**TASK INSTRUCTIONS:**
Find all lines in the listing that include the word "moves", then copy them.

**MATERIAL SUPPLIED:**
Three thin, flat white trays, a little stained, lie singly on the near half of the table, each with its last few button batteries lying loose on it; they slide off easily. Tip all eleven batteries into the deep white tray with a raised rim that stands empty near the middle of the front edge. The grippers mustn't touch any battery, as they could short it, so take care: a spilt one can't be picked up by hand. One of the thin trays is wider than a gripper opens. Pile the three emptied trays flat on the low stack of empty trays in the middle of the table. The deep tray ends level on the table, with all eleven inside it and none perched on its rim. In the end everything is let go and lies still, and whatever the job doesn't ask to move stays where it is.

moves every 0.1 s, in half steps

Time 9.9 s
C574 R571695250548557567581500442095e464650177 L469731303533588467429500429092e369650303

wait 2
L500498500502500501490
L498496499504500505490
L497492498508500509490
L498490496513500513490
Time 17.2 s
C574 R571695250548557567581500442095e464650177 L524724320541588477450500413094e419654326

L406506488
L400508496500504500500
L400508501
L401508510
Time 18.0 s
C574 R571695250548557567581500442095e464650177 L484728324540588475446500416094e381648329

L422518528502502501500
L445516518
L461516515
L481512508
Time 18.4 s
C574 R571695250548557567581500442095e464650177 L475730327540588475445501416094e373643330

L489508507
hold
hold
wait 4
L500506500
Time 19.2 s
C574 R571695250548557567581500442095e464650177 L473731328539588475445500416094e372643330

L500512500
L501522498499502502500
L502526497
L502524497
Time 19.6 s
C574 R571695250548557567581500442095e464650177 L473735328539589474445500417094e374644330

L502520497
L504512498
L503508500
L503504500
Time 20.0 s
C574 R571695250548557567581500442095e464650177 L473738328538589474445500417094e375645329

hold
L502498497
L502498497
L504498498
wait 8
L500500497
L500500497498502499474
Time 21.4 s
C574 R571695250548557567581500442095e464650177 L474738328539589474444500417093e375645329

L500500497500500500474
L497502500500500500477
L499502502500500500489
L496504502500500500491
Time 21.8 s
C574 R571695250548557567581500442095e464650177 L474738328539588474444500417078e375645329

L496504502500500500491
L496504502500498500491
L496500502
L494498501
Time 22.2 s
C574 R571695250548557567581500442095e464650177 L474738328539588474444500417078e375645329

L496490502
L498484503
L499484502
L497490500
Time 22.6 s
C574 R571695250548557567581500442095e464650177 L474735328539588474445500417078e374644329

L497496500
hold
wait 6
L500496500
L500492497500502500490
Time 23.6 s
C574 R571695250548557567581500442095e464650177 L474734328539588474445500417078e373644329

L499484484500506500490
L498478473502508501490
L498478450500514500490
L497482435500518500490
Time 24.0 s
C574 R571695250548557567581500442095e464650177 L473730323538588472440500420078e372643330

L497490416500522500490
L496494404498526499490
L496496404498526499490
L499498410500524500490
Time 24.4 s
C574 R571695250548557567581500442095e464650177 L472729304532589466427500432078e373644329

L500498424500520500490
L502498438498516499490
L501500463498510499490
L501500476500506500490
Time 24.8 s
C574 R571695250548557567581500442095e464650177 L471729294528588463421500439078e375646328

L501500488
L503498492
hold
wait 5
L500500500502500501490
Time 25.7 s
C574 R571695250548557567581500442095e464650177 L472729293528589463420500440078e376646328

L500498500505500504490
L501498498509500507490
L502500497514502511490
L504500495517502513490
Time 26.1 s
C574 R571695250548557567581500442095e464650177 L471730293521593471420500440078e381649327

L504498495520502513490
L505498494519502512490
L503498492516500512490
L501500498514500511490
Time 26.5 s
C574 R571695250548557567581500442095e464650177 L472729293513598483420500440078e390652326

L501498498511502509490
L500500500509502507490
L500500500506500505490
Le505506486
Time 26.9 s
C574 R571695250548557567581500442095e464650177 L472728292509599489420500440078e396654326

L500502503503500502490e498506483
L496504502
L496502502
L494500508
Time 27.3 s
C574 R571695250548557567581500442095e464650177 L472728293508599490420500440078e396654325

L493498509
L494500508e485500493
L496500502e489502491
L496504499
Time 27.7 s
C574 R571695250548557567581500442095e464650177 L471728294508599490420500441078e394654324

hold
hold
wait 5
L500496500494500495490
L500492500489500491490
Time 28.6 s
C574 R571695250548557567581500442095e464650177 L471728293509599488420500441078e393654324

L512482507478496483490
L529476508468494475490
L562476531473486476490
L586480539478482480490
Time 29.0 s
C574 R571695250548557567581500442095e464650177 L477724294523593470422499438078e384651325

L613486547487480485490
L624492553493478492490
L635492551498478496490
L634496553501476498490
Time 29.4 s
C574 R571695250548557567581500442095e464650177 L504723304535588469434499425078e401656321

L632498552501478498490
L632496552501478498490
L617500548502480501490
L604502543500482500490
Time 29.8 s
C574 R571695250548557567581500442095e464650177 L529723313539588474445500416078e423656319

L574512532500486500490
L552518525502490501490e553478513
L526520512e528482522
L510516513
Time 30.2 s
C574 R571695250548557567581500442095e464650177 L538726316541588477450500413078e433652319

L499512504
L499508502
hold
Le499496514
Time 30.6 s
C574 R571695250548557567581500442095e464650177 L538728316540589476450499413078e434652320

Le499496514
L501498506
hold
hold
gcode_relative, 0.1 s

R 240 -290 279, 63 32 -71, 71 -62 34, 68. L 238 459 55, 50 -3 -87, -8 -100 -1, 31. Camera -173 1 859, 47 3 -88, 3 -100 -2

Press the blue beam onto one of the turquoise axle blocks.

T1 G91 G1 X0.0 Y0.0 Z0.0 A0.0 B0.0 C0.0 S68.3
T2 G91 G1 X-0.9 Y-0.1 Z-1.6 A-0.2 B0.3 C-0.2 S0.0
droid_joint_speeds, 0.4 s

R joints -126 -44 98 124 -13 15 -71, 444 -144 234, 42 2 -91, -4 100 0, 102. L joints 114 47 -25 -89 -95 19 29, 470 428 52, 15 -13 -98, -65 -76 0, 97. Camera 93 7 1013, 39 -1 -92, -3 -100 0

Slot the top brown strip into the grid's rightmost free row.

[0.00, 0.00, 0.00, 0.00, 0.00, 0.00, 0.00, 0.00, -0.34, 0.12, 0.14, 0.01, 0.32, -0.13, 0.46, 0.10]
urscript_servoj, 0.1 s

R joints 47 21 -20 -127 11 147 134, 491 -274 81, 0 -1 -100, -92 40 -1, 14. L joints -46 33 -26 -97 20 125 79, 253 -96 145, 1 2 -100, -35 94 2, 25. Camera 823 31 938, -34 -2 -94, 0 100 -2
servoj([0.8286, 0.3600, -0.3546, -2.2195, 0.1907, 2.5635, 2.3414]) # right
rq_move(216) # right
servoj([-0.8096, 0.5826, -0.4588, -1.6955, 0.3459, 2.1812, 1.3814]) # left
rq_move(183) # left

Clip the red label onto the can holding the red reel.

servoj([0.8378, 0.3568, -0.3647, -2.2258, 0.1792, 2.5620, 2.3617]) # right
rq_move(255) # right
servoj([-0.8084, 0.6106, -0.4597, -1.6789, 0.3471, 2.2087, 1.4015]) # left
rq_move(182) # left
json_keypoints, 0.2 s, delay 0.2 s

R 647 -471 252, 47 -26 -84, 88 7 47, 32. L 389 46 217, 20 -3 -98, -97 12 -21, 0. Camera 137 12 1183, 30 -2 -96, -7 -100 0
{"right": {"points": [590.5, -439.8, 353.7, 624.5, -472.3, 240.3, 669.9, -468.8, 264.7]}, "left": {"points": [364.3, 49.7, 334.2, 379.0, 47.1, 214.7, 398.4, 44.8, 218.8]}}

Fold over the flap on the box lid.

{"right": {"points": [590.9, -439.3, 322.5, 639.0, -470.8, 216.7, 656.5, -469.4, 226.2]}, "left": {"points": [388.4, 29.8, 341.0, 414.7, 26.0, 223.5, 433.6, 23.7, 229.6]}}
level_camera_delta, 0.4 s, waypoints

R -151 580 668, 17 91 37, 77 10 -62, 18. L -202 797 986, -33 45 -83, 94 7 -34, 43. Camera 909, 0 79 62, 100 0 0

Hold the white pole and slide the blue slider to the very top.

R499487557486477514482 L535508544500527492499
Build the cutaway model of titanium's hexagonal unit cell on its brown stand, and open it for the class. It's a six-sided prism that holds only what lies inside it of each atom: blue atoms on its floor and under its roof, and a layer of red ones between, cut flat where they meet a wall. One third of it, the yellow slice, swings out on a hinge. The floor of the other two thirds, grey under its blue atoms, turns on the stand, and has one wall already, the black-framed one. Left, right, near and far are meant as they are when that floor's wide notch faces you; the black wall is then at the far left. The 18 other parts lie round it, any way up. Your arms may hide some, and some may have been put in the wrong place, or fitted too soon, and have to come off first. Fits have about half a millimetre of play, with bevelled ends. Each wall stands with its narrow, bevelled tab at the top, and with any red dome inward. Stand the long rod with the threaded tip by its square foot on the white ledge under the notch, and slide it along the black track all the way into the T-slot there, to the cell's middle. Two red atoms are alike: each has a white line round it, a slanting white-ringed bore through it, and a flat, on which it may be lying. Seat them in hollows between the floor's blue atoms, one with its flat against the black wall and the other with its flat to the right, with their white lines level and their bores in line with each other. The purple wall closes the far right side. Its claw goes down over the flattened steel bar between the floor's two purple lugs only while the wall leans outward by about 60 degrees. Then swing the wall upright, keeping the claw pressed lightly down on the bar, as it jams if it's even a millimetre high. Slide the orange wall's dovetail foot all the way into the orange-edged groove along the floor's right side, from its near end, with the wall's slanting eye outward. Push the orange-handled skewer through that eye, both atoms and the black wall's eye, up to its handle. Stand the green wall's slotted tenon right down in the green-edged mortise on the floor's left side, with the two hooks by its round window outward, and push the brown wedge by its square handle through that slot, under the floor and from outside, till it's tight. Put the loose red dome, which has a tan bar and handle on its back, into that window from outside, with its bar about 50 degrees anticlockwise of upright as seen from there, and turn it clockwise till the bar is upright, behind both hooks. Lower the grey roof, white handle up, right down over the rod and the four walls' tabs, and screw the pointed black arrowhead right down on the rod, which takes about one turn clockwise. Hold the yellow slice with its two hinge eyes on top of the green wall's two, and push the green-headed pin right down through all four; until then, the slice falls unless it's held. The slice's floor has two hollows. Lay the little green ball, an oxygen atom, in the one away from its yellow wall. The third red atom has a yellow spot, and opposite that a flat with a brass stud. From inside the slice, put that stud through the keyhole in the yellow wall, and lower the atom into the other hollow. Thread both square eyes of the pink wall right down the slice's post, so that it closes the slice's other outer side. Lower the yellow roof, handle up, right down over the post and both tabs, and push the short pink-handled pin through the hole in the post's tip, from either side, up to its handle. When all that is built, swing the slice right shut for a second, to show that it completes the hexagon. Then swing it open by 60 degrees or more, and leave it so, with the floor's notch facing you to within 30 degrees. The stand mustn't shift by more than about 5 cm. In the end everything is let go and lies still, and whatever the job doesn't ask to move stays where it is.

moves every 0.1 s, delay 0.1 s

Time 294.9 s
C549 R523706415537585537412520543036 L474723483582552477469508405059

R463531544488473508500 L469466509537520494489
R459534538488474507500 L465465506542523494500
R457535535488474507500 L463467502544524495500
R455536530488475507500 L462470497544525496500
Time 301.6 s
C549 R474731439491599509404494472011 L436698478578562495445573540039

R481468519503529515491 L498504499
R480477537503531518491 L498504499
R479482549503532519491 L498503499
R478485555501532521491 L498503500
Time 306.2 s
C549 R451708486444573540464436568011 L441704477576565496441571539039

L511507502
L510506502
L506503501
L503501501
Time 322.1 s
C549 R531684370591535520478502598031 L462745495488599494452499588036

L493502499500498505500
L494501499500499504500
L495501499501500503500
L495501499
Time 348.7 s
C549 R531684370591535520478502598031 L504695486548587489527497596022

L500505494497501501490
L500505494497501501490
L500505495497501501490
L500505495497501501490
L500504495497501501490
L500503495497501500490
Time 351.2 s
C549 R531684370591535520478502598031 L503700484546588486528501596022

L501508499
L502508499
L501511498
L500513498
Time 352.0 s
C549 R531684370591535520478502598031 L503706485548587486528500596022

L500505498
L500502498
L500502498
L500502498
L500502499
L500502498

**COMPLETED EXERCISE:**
moves every 0.1 s, in half steps
moves every 0.1 s, delay 0.1 s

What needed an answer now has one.